しかし今――――そのヴァルクスは、謎の第三勢力“エウドクソス”の刺客、コードκ(カッパ)のギルタブが制圧。
乗機の自爆を前面に押し出した彼の脅迫によって、部隊そのものが当面の交戦禁止を余儀なくされていた。
数日にも及ぶ協議の末、連合政府大統領が直々に下した苦渋の決断である。
犠牲を許容しておこぼれの勝利を頂戴するか、ラニアケアを航行不能にして犠牲を増やすか。
結局、そのあまりにも悪辣な二択から逃れることはできなかったというわけだ。
かくして現在のヴァルクスは、事実上、彼らエウドクソスの支配下に置かれたといってもいい。
だが、もちろんその屈服は、表面的なものに過ぎない。
少なくともヴァルクスのメンバーは、エウドクソスの手からラニアケアを奪回するため、独自に行動を起こしていた。
今回の件は、まだ市民には伏せられているものの、オーゼスの侵略が続く限り、いつか必ず明るみに出ることになる。
そうなれば、“正義の味方”の称号も、寄せられた期待と信頼も、二度とヴァルクスに戻ることはないだろう。
しかし、逆をいえば、まだ確かにここにある。
早い話が、次にオーゼスが現れる前に片がつけば、全てが丸く収まるのだ。
「まだタイムリミットまでには時間がある。

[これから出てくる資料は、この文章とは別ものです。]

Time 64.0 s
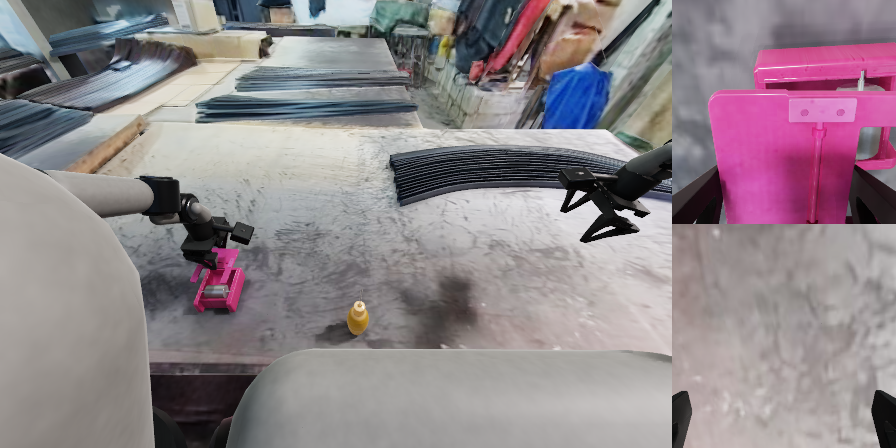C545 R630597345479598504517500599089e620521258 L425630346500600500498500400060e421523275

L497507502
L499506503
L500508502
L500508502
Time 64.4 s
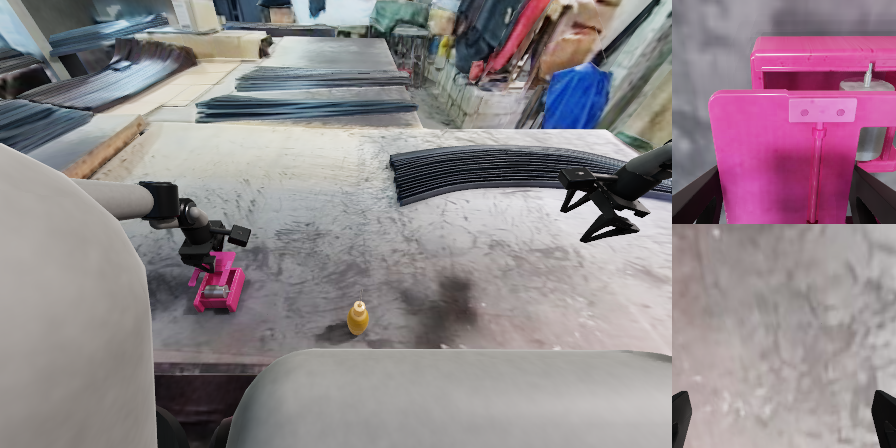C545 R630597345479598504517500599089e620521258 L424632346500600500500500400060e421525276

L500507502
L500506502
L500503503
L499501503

それまでに絶対、奴には吠え面をかかせてやる……!」
危機的状況とは裏腹に、穏やかな快晴が広がる空の下。
瞬は、我が物顔で敷地内を闊歩するギルタブに向けて、遠巻きながら鋭く睨んでみせる。
泣き寝入りという言葉からは最も遠い、往生際の悪さの化身にとって、この状況はむしろ愉快ですらあった。
やり返す企てを立てている最中は、怒りと冷静さが程よく入り混じって、心身が異様に活性化するものだ。

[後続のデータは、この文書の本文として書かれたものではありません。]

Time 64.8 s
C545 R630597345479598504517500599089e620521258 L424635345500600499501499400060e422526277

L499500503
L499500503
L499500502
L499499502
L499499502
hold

この状況を覆して見せれば、かの“先生”とやらも盛大に泡を食うことだろう。
「おい、どこに行くんだよ風岩瞬」
瞬の姿に気付いたギルタブが、小走りで駆け寄ってくる。
やむを得ず、この青年の島内滞在を許すことになってから、はや四日。
とにかく他人に、とりわけメテオメイルのパイロットに興味を示し、暇さえあれば付きまとうというのが彼の日課であった。
メアラほどのしつこさはないが、そのにやついた表情もあって、鬱陶しさでは大きく上回る。
当然ではあるが、誰も、ろくな返答をしたためしがない。
拘留もできず、実質的に野放しの待遇となっているギルタブには、これくらいしかできる反抗はないからだ。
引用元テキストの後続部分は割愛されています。